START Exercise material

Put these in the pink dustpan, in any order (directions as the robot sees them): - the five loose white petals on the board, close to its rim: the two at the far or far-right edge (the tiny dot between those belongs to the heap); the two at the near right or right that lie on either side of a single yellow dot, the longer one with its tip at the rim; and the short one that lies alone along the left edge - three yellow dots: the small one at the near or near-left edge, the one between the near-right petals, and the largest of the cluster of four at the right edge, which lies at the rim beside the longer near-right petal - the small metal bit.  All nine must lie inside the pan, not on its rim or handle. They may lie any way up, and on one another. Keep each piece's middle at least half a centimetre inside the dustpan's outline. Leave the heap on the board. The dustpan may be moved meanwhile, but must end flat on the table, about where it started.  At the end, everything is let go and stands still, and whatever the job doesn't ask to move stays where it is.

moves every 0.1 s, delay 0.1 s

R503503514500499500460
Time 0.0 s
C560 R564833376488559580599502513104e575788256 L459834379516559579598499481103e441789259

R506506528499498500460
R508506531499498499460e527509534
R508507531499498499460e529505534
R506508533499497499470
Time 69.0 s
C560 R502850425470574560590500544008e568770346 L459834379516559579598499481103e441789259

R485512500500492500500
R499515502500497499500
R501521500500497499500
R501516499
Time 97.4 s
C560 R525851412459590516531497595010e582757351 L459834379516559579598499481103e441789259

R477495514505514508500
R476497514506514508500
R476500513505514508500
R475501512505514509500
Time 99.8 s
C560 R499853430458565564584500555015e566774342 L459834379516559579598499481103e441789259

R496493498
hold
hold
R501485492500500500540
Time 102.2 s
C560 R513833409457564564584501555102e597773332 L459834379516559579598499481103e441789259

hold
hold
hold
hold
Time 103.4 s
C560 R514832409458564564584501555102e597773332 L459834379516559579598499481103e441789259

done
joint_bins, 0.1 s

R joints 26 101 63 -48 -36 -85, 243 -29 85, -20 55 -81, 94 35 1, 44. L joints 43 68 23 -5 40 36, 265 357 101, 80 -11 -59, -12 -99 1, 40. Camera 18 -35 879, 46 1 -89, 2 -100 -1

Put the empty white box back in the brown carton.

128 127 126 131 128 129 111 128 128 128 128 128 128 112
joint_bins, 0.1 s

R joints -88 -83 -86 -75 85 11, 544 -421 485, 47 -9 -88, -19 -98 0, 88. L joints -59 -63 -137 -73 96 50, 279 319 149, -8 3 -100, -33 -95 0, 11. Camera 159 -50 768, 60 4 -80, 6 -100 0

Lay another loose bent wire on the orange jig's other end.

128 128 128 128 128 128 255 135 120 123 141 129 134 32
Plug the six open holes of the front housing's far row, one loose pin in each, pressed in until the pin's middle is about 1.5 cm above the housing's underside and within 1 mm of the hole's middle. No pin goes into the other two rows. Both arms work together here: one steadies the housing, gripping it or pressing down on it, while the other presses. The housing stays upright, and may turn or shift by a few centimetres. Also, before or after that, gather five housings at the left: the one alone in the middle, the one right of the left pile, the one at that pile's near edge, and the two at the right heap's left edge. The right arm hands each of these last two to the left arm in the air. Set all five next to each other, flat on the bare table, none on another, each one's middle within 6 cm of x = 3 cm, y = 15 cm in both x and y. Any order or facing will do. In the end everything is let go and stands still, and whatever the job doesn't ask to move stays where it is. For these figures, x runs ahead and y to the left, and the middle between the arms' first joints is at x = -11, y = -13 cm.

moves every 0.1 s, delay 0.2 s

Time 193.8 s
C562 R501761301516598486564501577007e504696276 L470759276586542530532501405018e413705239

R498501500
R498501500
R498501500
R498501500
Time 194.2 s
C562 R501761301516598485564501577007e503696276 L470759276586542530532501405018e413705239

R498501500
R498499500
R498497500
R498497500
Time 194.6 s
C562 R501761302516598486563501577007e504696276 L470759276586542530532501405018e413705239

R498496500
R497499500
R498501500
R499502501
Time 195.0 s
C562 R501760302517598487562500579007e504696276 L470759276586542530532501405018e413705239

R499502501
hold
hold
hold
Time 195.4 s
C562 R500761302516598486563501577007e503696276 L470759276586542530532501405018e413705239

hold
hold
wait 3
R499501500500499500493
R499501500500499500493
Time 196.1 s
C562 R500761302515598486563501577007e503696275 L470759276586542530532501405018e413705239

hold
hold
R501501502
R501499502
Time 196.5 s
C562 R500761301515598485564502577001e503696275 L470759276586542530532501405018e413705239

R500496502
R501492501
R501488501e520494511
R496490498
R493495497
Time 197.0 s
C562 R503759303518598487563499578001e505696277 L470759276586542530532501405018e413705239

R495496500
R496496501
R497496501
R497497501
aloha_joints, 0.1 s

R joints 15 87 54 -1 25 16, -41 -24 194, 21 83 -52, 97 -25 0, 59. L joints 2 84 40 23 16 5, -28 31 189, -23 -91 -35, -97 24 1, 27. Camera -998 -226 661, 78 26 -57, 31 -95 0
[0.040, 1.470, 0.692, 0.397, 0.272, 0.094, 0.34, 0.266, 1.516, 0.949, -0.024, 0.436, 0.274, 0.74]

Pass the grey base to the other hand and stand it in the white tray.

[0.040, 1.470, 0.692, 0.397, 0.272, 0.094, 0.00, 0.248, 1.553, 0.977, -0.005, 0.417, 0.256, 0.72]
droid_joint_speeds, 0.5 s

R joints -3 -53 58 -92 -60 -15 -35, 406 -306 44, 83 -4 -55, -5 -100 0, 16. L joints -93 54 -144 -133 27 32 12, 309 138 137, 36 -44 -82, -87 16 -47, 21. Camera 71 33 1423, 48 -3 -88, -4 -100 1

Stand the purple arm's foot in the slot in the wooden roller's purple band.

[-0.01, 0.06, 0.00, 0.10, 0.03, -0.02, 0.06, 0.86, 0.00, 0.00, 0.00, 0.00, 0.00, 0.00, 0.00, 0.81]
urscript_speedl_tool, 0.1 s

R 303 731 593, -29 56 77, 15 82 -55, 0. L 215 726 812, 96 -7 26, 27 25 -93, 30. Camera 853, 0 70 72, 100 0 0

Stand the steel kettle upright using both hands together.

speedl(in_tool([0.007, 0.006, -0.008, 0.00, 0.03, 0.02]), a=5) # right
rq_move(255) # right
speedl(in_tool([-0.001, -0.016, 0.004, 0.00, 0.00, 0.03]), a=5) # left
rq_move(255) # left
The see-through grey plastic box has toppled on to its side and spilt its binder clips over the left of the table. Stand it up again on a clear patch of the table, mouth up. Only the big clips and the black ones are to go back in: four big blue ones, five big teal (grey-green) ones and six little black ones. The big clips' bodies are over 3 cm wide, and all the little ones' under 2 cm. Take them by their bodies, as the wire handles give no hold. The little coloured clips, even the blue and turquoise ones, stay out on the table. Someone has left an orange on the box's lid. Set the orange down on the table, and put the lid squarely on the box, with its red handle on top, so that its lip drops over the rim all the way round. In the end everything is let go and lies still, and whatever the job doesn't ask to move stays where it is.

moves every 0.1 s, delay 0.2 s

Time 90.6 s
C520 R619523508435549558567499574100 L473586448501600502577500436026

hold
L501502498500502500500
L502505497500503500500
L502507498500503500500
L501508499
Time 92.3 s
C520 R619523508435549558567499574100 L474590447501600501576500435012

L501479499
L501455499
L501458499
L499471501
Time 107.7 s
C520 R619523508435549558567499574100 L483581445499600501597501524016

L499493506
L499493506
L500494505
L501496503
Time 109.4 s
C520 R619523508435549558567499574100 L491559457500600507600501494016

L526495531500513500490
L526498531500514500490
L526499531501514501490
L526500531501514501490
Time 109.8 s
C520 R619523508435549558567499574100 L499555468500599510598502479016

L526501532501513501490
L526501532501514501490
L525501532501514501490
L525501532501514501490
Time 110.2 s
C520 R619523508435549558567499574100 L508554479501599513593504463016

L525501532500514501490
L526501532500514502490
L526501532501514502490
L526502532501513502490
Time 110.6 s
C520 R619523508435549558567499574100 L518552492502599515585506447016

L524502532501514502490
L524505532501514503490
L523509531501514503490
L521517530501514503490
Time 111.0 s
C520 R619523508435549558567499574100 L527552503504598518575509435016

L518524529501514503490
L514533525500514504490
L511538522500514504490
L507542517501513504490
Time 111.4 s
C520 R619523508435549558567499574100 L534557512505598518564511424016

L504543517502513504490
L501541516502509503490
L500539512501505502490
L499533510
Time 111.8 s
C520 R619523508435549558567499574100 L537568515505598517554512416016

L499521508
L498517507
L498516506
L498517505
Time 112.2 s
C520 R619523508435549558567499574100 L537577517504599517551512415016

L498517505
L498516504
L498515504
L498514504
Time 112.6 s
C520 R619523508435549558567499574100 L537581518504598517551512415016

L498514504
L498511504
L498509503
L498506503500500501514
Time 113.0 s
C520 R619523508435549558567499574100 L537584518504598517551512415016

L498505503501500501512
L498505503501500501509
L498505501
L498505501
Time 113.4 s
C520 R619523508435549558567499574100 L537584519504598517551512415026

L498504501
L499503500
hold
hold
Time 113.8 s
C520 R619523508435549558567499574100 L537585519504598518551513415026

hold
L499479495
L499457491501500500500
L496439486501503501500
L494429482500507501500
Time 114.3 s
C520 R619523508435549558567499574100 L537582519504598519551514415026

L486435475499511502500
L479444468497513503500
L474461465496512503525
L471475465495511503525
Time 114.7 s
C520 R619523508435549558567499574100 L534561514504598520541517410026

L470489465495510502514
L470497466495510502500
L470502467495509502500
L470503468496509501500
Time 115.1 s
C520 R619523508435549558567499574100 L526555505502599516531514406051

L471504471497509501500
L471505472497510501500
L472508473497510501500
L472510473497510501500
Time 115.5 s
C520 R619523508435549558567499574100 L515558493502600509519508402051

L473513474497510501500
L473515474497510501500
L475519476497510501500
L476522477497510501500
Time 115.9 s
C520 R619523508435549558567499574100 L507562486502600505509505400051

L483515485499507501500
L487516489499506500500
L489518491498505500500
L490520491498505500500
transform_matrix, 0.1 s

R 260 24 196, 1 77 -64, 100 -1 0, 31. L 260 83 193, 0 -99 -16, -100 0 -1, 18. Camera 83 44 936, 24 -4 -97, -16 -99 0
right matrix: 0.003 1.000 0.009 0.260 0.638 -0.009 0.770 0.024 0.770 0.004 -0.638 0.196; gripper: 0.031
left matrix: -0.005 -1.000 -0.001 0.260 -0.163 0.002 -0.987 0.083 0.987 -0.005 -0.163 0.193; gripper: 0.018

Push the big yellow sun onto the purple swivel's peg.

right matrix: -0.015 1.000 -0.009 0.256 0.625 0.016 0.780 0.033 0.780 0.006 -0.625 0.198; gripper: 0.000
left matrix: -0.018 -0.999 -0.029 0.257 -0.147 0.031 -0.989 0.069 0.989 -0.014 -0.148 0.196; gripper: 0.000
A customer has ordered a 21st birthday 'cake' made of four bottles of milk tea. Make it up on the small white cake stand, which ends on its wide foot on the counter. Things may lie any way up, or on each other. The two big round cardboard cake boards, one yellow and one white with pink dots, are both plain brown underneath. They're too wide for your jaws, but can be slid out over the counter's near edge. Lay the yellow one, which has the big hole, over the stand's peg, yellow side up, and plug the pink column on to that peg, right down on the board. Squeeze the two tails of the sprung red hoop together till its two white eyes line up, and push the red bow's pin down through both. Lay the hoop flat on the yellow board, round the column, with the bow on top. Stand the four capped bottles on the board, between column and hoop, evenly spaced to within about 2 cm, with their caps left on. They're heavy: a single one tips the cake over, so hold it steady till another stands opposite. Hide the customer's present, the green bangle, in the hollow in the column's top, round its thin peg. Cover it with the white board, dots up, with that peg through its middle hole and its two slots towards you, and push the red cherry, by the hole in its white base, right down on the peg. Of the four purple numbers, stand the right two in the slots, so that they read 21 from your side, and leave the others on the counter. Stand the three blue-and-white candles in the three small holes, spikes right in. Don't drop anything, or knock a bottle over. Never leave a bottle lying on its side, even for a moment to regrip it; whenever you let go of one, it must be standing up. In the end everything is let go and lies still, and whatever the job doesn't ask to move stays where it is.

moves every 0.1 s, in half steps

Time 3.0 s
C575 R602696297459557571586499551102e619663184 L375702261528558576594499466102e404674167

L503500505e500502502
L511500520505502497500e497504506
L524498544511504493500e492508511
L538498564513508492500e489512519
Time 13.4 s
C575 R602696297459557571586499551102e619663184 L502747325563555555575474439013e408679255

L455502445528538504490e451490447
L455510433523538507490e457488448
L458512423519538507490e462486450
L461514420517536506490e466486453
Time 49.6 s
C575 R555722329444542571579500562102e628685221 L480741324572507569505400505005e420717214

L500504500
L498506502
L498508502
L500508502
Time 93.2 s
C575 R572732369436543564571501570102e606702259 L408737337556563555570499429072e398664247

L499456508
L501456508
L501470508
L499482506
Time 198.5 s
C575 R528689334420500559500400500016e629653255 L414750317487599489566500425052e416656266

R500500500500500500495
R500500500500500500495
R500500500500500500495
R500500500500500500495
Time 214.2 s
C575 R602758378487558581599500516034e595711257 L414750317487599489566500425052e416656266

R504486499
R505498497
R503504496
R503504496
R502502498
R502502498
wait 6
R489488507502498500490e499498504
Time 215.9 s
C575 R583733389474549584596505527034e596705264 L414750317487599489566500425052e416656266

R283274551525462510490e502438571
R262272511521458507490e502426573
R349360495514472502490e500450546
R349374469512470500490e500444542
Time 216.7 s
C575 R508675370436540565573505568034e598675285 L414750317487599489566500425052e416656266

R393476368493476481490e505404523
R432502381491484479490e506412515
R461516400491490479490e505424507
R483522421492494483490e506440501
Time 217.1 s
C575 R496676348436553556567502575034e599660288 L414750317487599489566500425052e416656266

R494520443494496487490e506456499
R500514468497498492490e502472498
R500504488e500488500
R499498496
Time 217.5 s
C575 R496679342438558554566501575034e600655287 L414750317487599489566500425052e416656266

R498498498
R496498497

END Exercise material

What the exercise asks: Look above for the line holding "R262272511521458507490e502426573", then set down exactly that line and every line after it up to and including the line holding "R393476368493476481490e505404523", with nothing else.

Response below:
R262272511521458507490e502426573
R349360495514472502490e500450546
R349374469512470500490e500444542
Time 216.7 s
C575 R508675370436540565573505568034e598675285 L414750317487599489566500425052e416656266

R393476368493476481490e505404523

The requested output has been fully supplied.